I'm trying to figure out a way to replicate the issue, but I'm having trouble -- here's what I'm trying:
Setup:
2011 MacBook Pro is connected via WiFi to the Almond+ via 802.11n (MCS 13-15)
Almond+ is connected to a Cisco Catalyst 2960G
Macintosh VM is running on an vSphere cluster also hooked up to the above switch
The MacBook Pro is the only device connected to the A+ via WiFi.
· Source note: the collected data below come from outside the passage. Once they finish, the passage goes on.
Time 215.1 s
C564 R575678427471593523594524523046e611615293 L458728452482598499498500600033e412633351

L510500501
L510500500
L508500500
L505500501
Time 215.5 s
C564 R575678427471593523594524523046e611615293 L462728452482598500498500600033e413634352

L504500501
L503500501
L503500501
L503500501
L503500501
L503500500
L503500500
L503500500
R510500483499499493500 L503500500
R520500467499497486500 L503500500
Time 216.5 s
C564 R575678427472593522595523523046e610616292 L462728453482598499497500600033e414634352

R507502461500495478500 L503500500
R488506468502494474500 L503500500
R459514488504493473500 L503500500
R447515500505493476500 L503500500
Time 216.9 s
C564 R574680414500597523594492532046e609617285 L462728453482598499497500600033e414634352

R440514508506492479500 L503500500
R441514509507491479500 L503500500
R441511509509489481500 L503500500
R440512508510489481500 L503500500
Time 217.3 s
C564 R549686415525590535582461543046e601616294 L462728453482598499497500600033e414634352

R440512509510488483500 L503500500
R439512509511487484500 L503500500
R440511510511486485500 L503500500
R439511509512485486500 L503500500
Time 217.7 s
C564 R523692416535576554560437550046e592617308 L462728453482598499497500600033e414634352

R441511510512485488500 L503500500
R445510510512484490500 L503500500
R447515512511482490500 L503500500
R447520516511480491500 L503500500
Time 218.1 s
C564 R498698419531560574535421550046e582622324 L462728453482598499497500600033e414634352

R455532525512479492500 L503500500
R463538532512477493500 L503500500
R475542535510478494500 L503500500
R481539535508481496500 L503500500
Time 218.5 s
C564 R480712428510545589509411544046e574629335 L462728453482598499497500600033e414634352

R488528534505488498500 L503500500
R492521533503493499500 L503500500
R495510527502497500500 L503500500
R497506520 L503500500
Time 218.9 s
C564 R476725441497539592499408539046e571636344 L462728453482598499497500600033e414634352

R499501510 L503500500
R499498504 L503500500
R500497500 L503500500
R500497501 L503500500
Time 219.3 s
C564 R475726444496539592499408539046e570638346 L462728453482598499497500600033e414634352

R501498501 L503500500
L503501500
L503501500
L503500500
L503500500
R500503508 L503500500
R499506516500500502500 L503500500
All other devices are going through other networking gear, with a pfSense firewall controlling access to the Internet.
On the MacBook Pro:
pc-macbook:~ pat$ dd if=/dev/urandom of=250MBtestfile bs=1m count=250
250+0 records in
250+0 records out
262144000 bytes transferred in 17.196924 secs (15243656 bytes/sec)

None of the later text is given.